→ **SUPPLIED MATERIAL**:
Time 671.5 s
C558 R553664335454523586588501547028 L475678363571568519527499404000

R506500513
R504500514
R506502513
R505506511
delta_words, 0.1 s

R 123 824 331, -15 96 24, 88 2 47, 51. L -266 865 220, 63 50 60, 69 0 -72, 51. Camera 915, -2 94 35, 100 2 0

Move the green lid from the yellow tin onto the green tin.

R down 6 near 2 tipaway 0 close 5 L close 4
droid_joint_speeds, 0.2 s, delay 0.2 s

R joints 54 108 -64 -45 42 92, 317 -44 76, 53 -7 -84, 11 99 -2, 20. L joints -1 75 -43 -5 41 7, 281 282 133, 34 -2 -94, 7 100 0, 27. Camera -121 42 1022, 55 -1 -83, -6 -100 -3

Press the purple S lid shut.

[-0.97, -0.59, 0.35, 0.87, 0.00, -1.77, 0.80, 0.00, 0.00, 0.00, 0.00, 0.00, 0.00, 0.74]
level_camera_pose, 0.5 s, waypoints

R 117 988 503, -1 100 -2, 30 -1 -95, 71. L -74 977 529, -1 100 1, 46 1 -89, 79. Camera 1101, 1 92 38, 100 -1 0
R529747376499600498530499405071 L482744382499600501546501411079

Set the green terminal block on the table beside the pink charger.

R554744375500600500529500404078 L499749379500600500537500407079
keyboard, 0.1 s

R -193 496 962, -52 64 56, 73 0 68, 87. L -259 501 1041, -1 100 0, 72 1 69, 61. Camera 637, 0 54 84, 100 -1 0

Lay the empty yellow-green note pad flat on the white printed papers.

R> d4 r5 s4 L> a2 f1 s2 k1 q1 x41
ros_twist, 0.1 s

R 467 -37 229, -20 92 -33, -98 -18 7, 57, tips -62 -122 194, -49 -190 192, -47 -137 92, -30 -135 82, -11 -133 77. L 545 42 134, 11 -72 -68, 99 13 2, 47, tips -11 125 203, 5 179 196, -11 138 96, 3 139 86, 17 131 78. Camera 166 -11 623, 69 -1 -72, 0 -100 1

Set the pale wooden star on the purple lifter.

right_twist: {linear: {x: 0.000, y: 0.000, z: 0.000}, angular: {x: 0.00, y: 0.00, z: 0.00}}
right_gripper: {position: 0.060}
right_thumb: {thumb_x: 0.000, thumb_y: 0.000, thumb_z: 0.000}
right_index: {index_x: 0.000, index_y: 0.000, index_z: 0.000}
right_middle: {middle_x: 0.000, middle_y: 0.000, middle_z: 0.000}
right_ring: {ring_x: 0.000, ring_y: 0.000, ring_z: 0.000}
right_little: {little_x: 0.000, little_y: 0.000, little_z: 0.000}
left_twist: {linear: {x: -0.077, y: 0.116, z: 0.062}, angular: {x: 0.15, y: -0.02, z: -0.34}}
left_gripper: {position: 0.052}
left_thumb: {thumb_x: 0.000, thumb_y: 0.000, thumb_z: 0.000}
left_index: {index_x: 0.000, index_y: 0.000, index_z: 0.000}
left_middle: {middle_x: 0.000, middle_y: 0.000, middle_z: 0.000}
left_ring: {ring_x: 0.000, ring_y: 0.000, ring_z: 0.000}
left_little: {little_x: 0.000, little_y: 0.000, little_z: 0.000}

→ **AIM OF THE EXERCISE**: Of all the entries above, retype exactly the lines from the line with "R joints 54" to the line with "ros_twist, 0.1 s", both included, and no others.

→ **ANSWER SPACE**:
R joints 54 108 -64 -45 42 92, 317 -44 76, 53 -7 -84, 11 99 -2, 20. L joints -1 75 -43 -5 41 7, 281 282 133, 34 -2 -94, 7 100 0, 27. Camera -121 42 1022, 55 -1 -83, -6 -100 -3

Press the purple S lid shut.

[-0.97, -0.59, 0.35, 0.87, 0.00, -1.77, 0.80, 0.00, 0.00, 0.00, 0.00, 0.00, 0.00, 0.74]
level_camera_pose, 0.5 s, waypoints

R 117 988 503, -1 100 -2, 30 -1 -95, 71. L -74 977 529, -1 100 1, 46 1 -89, 79. Camera 1101, 1 92 38, 100 -1 0
R529747376499600498530499405071 L482744382499600501546501411079

Set the green terminal block on the table beside the pink charger.

R554744375500600500529500404078 L499749379500600500537500407079
keyboard, 0.1 s

R -193 496 962, -52 64 56, 73 0 68, 87. L -259 501 1041, -1 100 0, 72 1 69, 61. Camera 637, 0 54 84, 100 -1 0

Lay the empty yellow-green note pad flat on the white printed papers.

R> d4 r5 s4 L> a2 f1 s2 k1 q1 x41
ros_twist, 0.1 s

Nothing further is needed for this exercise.